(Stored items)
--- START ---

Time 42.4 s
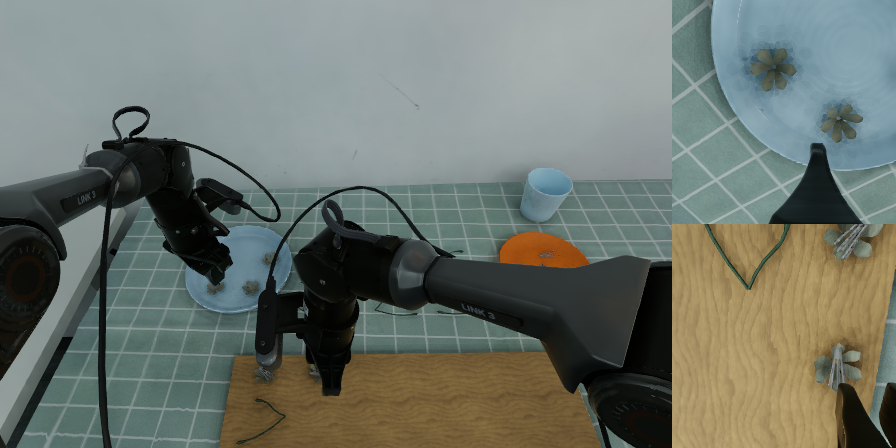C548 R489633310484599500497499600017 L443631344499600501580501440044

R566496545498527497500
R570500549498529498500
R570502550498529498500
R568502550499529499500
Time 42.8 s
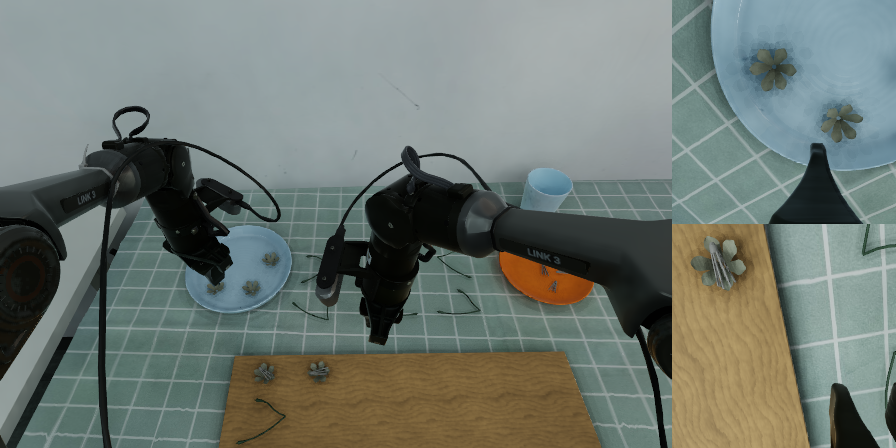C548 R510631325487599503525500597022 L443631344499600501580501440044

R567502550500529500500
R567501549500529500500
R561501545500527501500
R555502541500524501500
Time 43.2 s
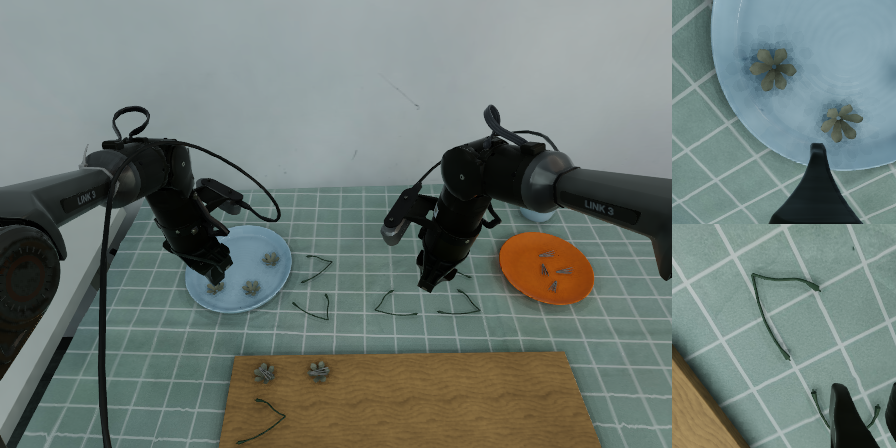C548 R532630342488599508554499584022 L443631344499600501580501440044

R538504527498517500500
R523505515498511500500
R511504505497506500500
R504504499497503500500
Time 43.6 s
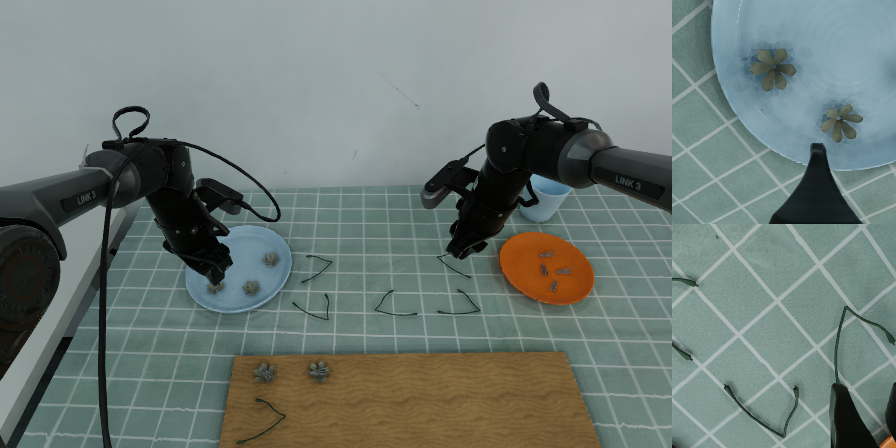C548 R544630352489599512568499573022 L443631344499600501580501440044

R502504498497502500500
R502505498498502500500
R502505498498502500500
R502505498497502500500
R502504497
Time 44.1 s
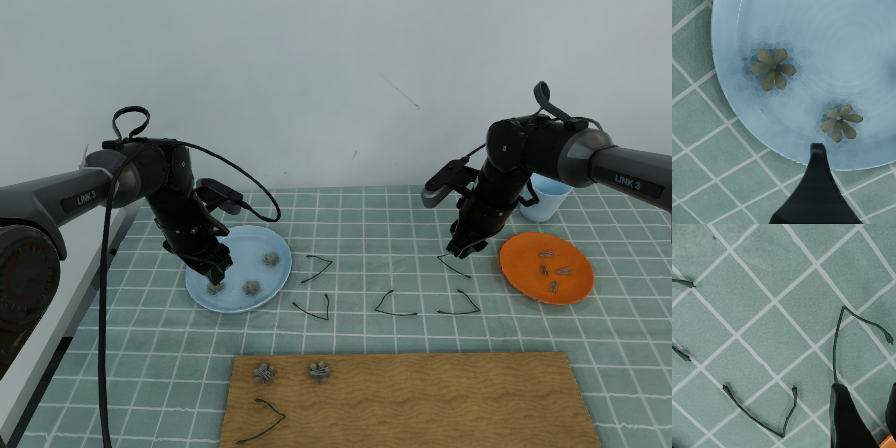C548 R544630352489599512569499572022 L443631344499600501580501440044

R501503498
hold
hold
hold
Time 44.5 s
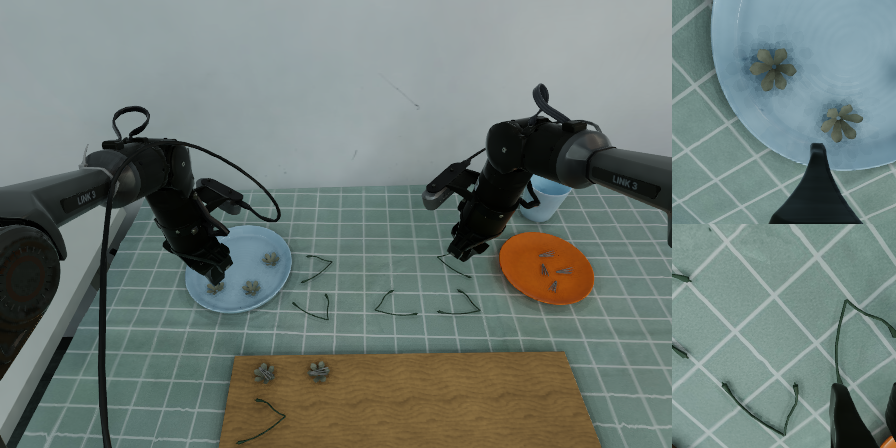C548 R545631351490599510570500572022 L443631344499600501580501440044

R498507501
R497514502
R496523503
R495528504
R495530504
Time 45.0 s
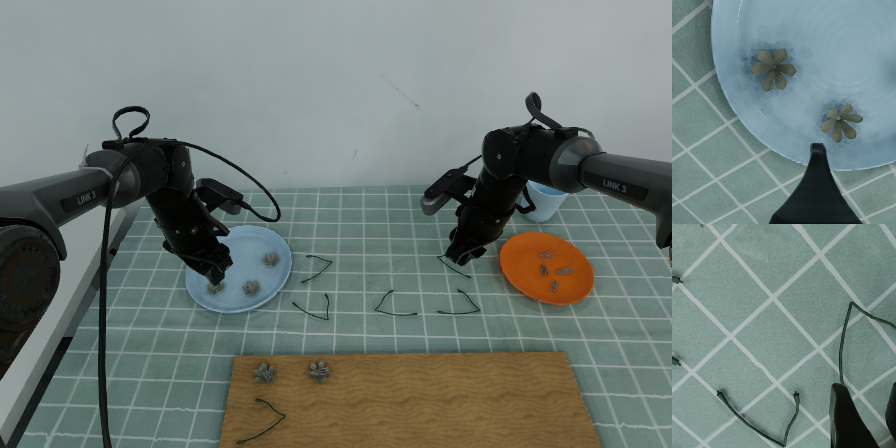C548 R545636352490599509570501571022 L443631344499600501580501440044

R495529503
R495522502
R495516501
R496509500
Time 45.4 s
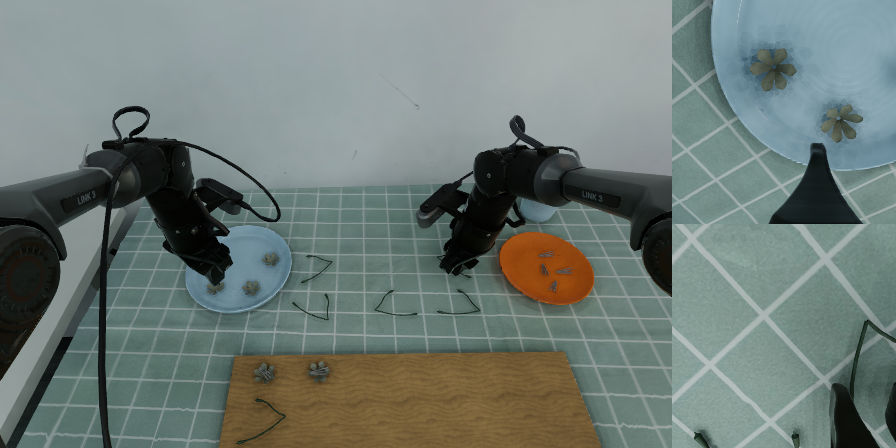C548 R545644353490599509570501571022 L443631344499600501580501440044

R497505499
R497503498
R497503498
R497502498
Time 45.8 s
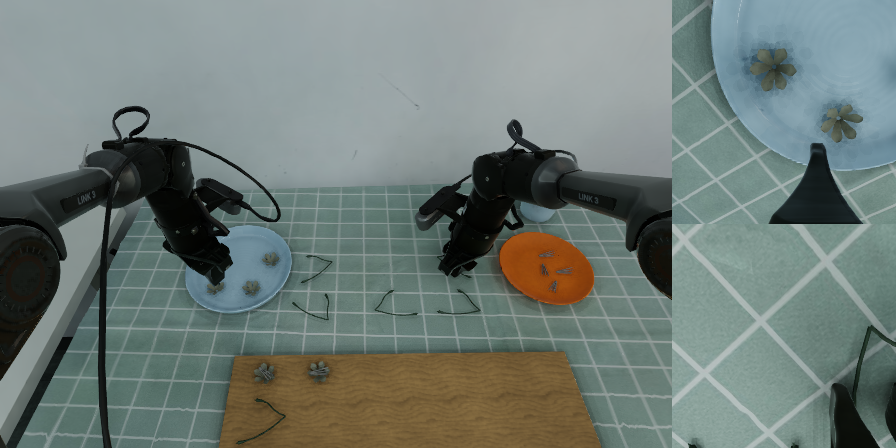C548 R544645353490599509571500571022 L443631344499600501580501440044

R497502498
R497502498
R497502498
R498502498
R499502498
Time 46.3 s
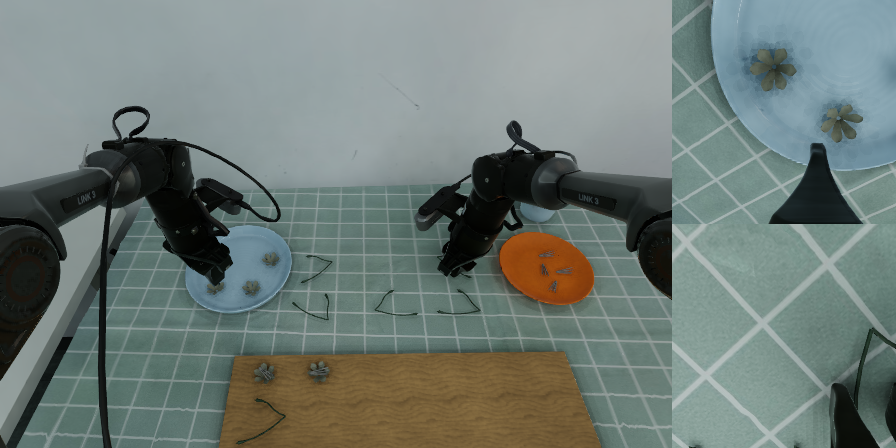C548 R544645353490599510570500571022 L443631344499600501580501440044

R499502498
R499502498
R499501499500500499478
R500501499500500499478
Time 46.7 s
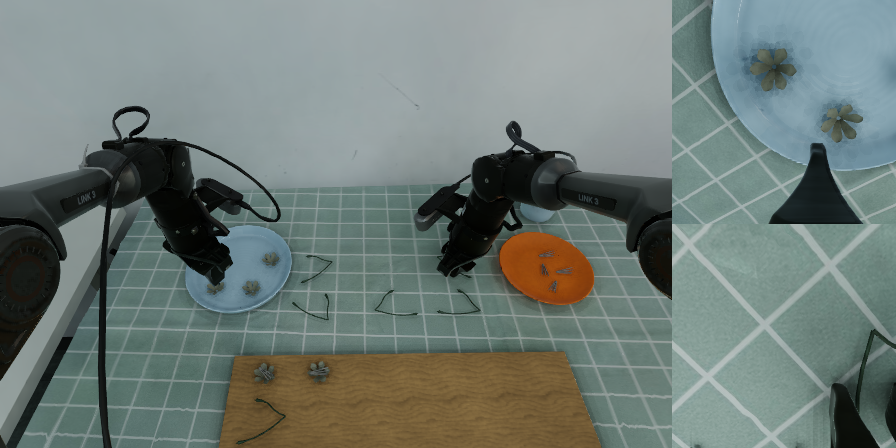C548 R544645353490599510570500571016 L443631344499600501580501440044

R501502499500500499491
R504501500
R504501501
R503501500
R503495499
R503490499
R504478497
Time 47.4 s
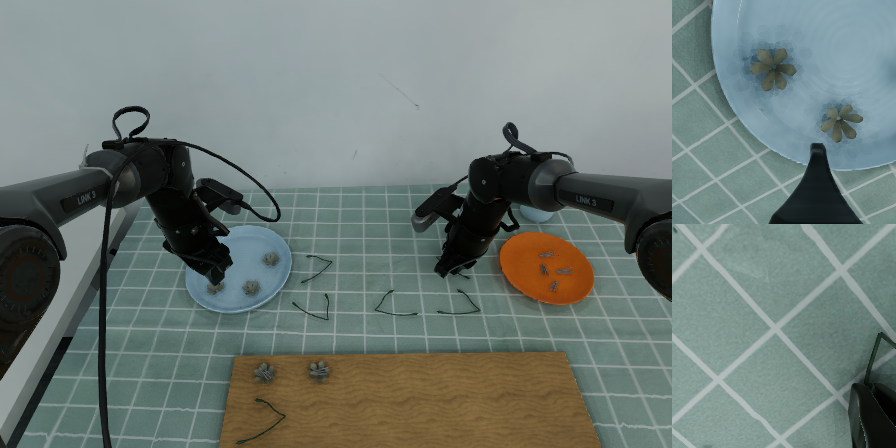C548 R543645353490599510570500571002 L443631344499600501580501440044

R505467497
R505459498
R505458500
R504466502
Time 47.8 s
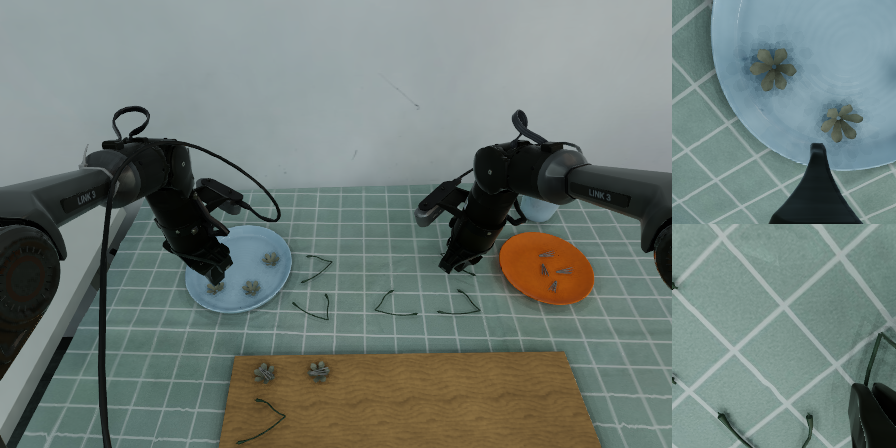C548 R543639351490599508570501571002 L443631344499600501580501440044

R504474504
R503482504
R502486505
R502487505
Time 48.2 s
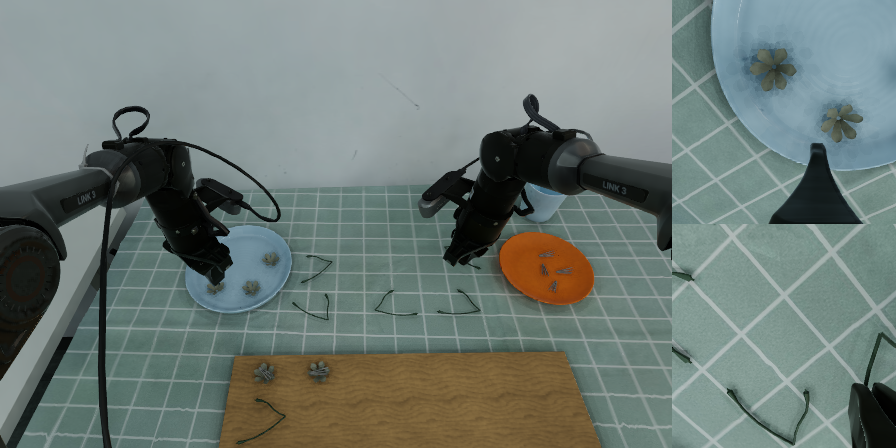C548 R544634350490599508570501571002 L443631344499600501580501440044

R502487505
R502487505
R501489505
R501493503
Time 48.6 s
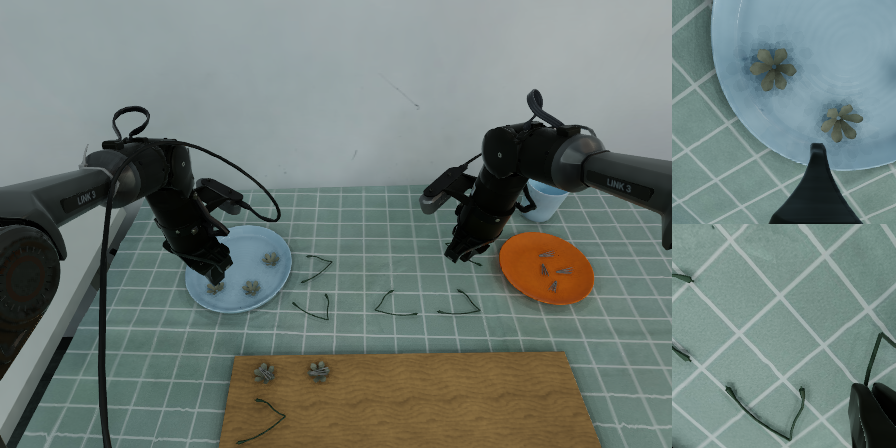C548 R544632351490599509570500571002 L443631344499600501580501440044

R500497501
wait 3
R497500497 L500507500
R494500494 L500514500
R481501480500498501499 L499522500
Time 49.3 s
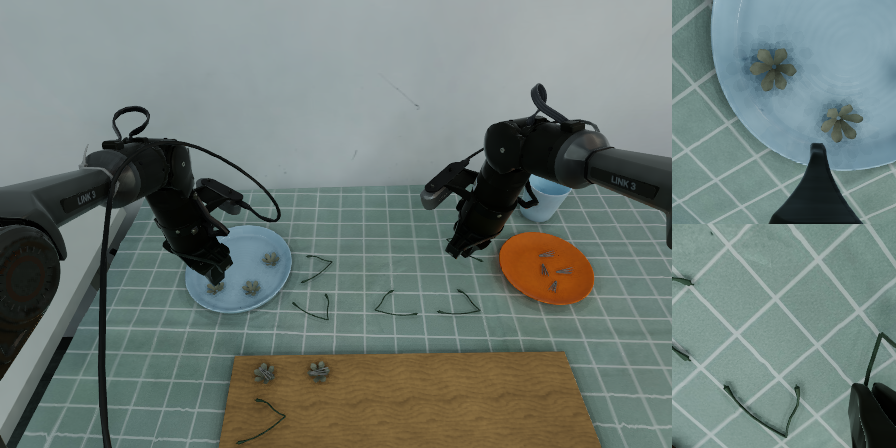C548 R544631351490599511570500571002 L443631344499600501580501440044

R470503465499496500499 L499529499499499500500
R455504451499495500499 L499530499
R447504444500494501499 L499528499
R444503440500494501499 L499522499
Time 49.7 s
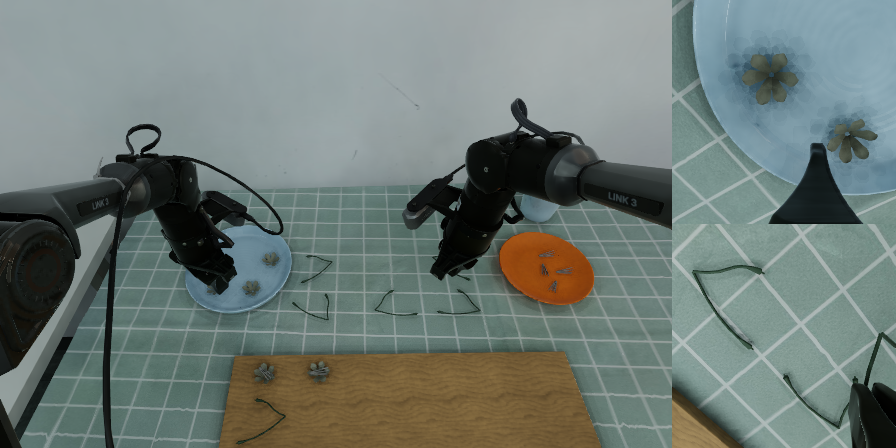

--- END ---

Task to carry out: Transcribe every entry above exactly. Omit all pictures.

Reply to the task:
Time 42.4 s
C548 R489633310484599500497499600017 L443631344499600501580501440044

R566496545498527497500
R570500549498529498500
R570502550498529498500
R568502550499529499500
Time 42.8 s
C548 R510631325487599503525500597022 L443631344499600501580501440044

R567502550500529500500
R567501549500529500500
R561501545500527501500
R555502541500524501500
Time 43.2 s
C548 R532630342488599508554499584022 L443631344499600501580501440044

R538504527498517500500
R523505515498511500500
R511504505497506500500
R504504499497503500500
Time 43.6 s
C548 R544630352489599512568499573022 L443631344499600501580501440044

R502504498497502500500
R502505498498502500500
R502505498498502500500
R502505498497502500500
R502504497
Time 44.1 s
C548 R544630352489599512569499572022 L443631344499600501580501440044

R501503498
hold
hold
hold
Time 44.5 s
C548 R545631351490599510570500572022 L443631344499600501580501440044

R498507501
R497514502
R496523503
R495528504
R495530504
Time 45.0 s
C548 R545636352490599509570501571022 L443631344499600501580501440044

R495529503
R495522502
R495516501
R496509500
Time 45.4 s
C548 R545644353490599509570501571022 L443631344499600501580501440044

R497505499
R497503498
R497503498
R497502498
Time 45.8 s
C548 R544645353490599509571500571022 L443631344499600501580501440044

R497502498
R497502498
R497502498
R498502498
R499502498
Time 46.3 s
C548 R544645353490599510570500571022 L443631344499600501580501440044

R499502498
R499502498
R499501499500500499478
R500501499500500499478
Time 46.7 s
C548 R544645353490599510570500571016 L443631344499600501580501440044

R501502499500500499491
R504501500
R504501501
R503501500
R503495499
R503490499
R504478497
Time 47.4 s
C548 R543645353490599510570500571002 L443631344499600501580501440044

R505467497
R505459498
R505458500
R504466502
Time 47.8 s
C548 R543639351490599508570501571002 L443631344499600501580501440044

R504474504
R503482504
R502486505
R502487505
Time 48.2 s
C548 R544634350490599508570501571002 L443631344499600501580501440044

R502487505
R502487505
R501489505
R501493503
Time 48.6 s
C548 R544632351490599509570500571002 L443631344499600501580501440044

R500497501
wait 3
R497500497 L500507500
R494500494 L500514500
R481501480500498501499 L499522500
Time 49.3 s
C548 R544631351490599511570500571002 L443631344499600501580501440044

R470503465499496500499 L499529499499499500500
R455504451499495500499 L499530499
R447504444500494501499 L499528499
R444503440500494501499 L499522499
Time 49.7 s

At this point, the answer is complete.